Иоанн прищурился, подался вперёд в кресле, опираясь на посох:
— А пошто он посольство встречать был послан? Не сам ли напросился?
— Ну, чего бы он стал напрашиваться! Такое у нас, великий государь, не в обычае. — Кашкаров отрицательно мотнул головой. — Ведь как говорится: от службы не отлынивай, а сам на глаза начальству не суйся. Я почему Ондрюшку послал — первое дело, сотня у него справная, не стыдно показать, к тому ж он по-немецки малость кумекает, в случае чего и перемолвиться сможет, а не перстами друг в дружку тыкать...
— Ты глянь, как здорово, — с медленной усмешкой произнёс Иоанн. — И перемолвиться сможет, и из своих никто не поймёт, про что была та молвь. На перстах-то оно не больно много и поведаешь, ась?
— Великий государь, — Кашкаров нахмурился, — не уразуметь мне тебя. На сотника что, извет был? Так я порукой за него! Облыжно ведь ныне кого угодно изветят, совсем одурел народ...
— Извета на него не было, — заверил Иоанн. — Был бы извет, так не я бы тебя спрашивал про сотника, а он бы сейчас ответ держал перед Малютой... Лукьяныч живо разберётся, облыжно аль не облыжно. А немецкий отколь знает, стрельцы-то наши вроде не из грамотеев?
— Нет, откуда же, Бог миловал! Да и Лобанов науками не обременён, хотя и немало чего знает... это у него арап был учёный, ну, тот мудрец! Такого мог наговорить, что Ондрюшка начнёт, бывало, нам пересказывать, так заслушаешься. А по-немецки его вроде бы родительница обучила, родом она была из тех краёв.
— Годов-то ему сколько?
— Да уж не молод, вроде под тридцать получается. Помнится, говорил, что рождён в семь тыщ сорок четвёртом, а ныне у нас что, семьдесят второй? Это сколько ж получается... — Полковник задумался, долго считал про себя, шевеля губами.
Иоанн смотрел на него с той же усмешкой, наконец сказал:
— Оставь, неровен час, голова разболится. Верно сказал — двадцать восемь годов твоему сотнику, не вьюноша уже. Чего ж не женат по сей день?
— Говорит, недосуг было, да вот теперь вроде собрался — к оружейниковой дочке присватался. Может, слыхал — Фрязин Никита, ох и добрый умелец! Он мне такой самострел сладил! — Полковник в восхищении завертел головой, даже чуть шапкой не кинул об землю, но тут же опомнился, скулы его побагровели от смущения. — Прости, великий государь, забылся я: как про оружие разговор, всё чисто из головы вылетает...
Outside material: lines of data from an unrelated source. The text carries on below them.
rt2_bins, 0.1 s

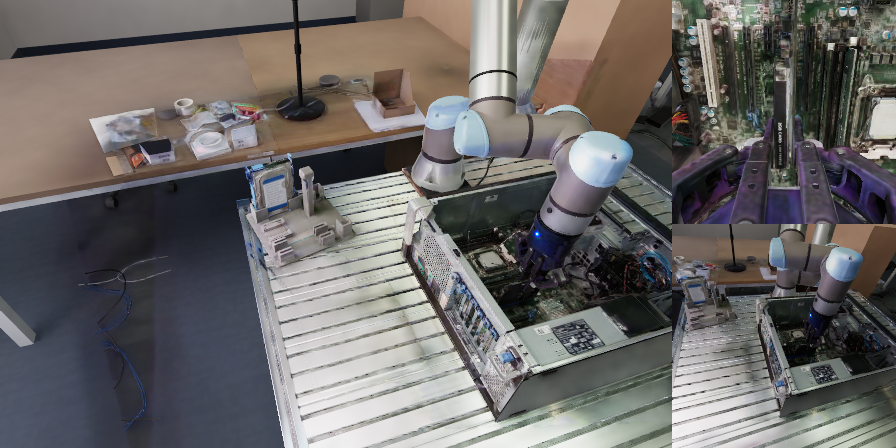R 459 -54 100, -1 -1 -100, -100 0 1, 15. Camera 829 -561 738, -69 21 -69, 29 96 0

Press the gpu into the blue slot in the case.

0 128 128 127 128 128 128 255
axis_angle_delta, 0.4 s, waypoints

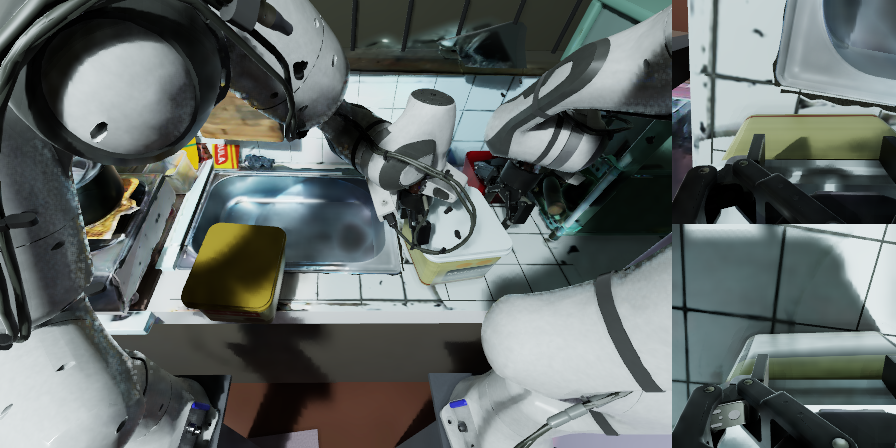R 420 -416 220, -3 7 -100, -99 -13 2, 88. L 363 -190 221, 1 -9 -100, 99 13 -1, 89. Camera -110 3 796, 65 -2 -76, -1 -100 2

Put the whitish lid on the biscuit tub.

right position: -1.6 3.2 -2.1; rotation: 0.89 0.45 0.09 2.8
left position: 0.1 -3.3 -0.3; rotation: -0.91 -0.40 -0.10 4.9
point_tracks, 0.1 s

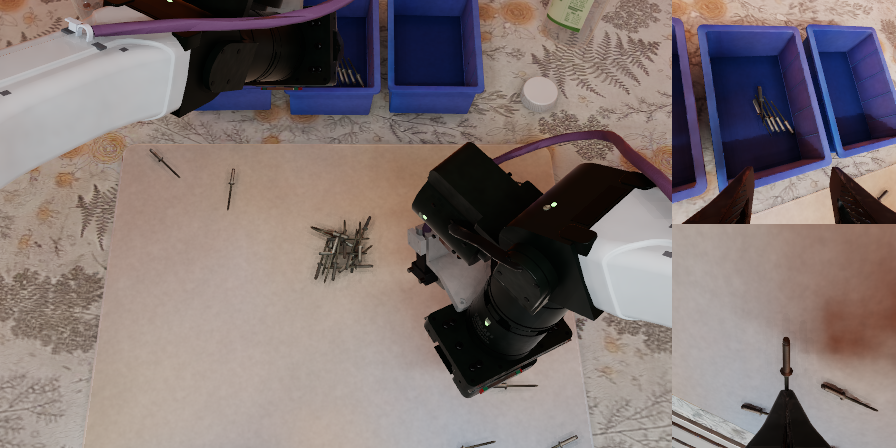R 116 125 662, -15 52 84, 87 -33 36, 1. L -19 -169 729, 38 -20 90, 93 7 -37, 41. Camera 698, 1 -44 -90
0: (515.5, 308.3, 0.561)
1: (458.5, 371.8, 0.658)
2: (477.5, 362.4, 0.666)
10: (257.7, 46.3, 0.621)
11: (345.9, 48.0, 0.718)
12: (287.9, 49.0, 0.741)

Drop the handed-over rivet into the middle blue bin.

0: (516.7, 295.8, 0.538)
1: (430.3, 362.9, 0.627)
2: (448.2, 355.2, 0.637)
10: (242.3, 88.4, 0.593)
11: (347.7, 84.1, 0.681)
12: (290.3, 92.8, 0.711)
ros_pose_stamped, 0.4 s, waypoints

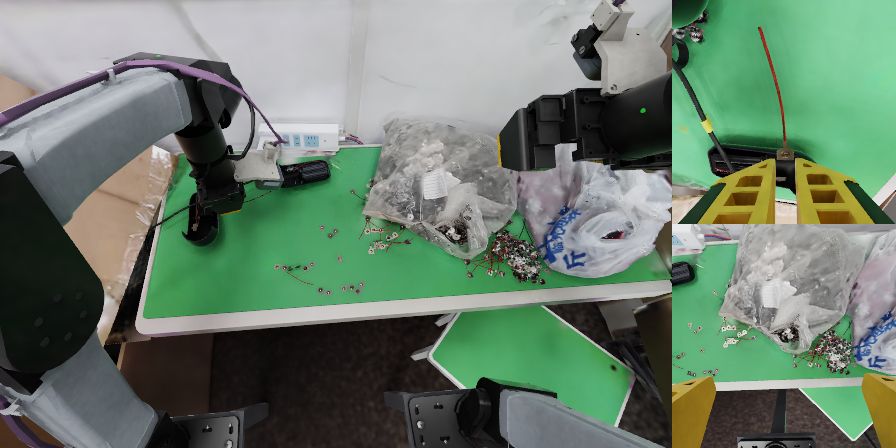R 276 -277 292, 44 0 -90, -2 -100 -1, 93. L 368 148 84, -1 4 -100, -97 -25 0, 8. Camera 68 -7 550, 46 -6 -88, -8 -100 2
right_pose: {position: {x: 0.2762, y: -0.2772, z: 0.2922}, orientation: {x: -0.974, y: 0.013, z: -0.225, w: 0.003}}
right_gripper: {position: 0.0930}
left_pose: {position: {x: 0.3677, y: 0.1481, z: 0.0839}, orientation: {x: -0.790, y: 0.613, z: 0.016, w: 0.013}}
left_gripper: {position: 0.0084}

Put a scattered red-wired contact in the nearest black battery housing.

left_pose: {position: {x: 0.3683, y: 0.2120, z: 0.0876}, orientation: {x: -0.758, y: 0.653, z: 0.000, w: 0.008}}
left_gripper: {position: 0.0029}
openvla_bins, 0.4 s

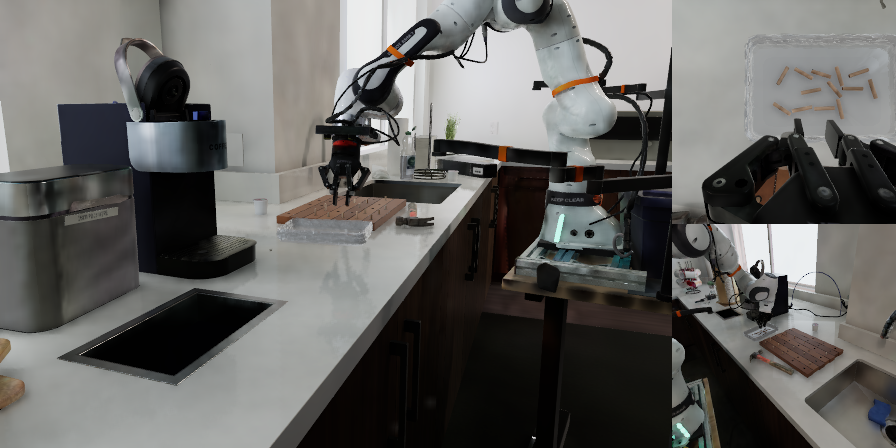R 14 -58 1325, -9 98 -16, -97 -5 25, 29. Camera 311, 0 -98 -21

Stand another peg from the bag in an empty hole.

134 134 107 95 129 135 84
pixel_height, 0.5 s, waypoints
— На то и воитель, — сказал Иоанн то ли одобрительно, то ли в насмешку. — Не про пяльцы ж тебе говорить. Так это к его дочке сотник сватается?
— Да, к Настёнке. Прямо скажу — у парня губа не дура!
— Что, хороша Настёнка?
— Пава, великий государь, — с чувством сказал Кашкаров и добавил огорчённо: — Один ущерб в ней — дородности малость не хватает. Да я, признаться, и видел-то её уж с год тому, теперь, может статься, и заматерела девка, налилась... а то хвощевата была. В бабе-то, великий государь, надобно, чтобы было за что уцепиться, да поухватистее...
— Чтоб уж не выдралась, — с пониманием подсказал государь и посуровел голосом: — Ладно, угомонись, а то больно разошёлся! С тобой посудачивши, за год от греха не отмолишься. И когда ж свадьба у сотника?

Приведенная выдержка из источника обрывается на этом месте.